Archaeological seminars

We are inviting you to take part in the online Archaeological Seminar of IMOC PAS, during which Wojciech Ejsmond, an assistant professor at the IMOC PAS, will present a talk: "Archaeological Landscape of Gebelein in Egypt. An overview of the history and the site topography based on the field and archival surveys, focusing especially on the religious and funerary landscapes''

 

W. Ejsmont

 

The event will take place on Tuesday, 9th of November at 2.30 pm GTM 2+ on MS Teams.

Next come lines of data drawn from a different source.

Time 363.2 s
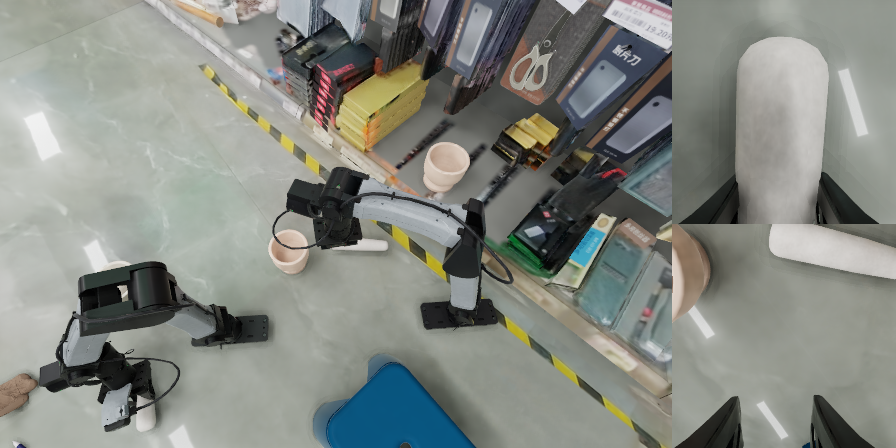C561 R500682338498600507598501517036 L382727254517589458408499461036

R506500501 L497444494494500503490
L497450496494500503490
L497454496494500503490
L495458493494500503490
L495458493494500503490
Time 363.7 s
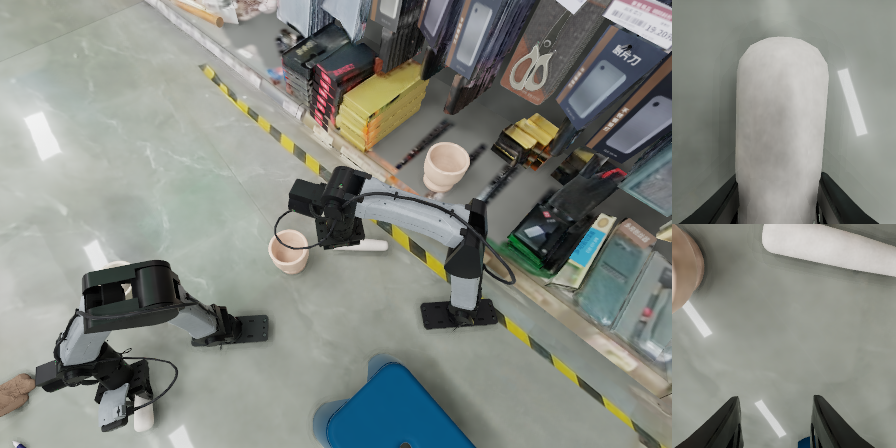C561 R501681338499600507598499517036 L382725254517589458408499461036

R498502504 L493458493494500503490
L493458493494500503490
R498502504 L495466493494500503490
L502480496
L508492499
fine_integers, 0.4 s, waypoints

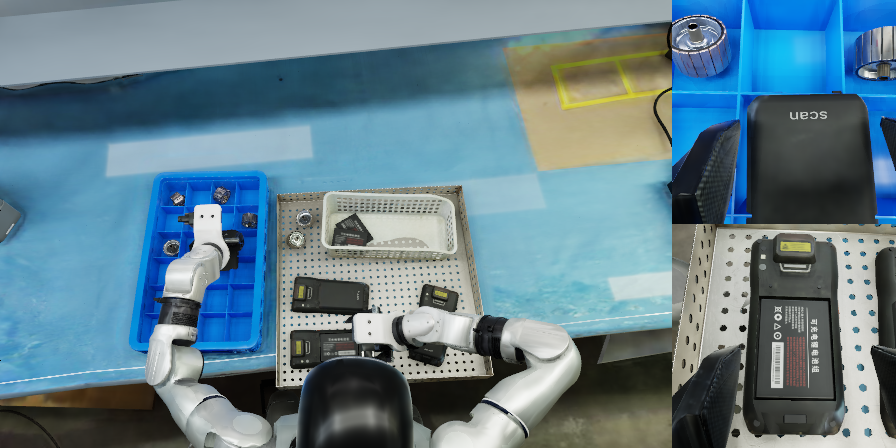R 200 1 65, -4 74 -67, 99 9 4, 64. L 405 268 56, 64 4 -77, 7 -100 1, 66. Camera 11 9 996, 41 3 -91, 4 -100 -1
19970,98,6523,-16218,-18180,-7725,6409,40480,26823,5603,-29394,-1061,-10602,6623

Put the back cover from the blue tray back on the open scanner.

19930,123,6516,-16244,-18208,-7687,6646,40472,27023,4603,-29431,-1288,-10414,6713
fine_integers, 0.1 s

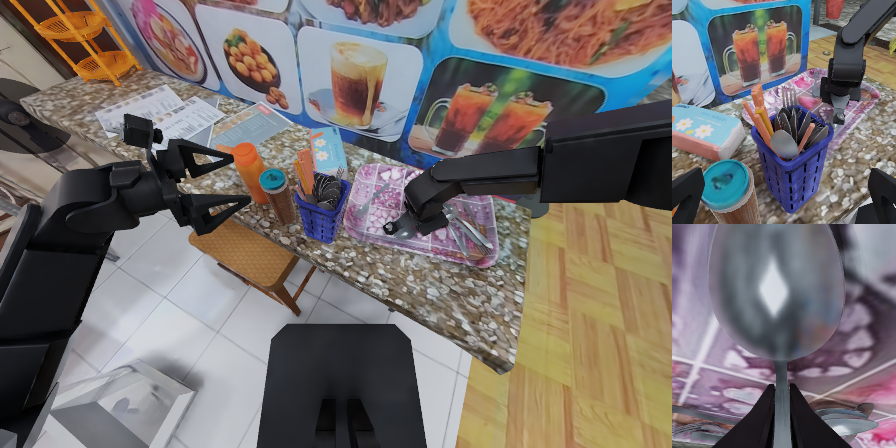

To get the link to this event please contact: 

Abstrakt:
During his talk, Dr Wojciech Ejsmond will present an overview of the history and archaeological topography of Gebelein in southern Egypt, in the light of results from his ongoing field and archival surveys, focusing especially on the religious and funerary landscapes. Gebelein has been excavated since 1884 by more than 14 official archaeological projects as well as several illegal digs unearthing the remains from the Predynastic Period to the Medieval Times. The architectural remains, for the most part undocumented, are now destroyed or even lost, while the artefacts are distributed among over a dozen museums across the world. Also, the topography of Gebelein was only poorly described by previous scholars, which is a critical lacuna significantly limiting our understanding of the area. Therefore, the Gebelein Archaeological Project (GAP) has been initiated in 2013 to address this gap.
The project is aiming at bringing together all the existing and dispersed data as well as reconstructing the forgotten history of the site, its meaning and its place in the history of Egypt. The works of the GAP have included archive and museum queries as well as field prospection within the Gebelein micro-region. Several archaeological sites were surveyed, bringing to light numerous hitherto unknown features. Studying the publications of the previous archaeological missions, as well as various unpublished archival materials, enabled locating undocumented monuments, such as the Old Kingdom and First Intermediate Period tombs. In some cases, their forms and furnishing were possible to be reconstructed, thus retelling the stories of their owners and the community inhabiting this area from the Predynastic to Greco-Roman Period.

 

Fot M. Jawornicki IKSIO PAN PCMA

 Photo by M. Jawornicki IKŚIO PAN&PCMA

 

We are inviting you to take part in the online Archaeological Seminar of IMOC PAS, during which Katarzyna Kapiec, an assistant at the IMOC PAS, will present a talk:
"The Southern Room of Amun – results of the study on its decoration and function in the temple of Hatshepsut at Deir el-Bahari''.
The event will take place on Tuesday, 26th of October at 2.30 pm GTM 2+ on MS Teams.
A link to the event and abstract of the talk is provided below.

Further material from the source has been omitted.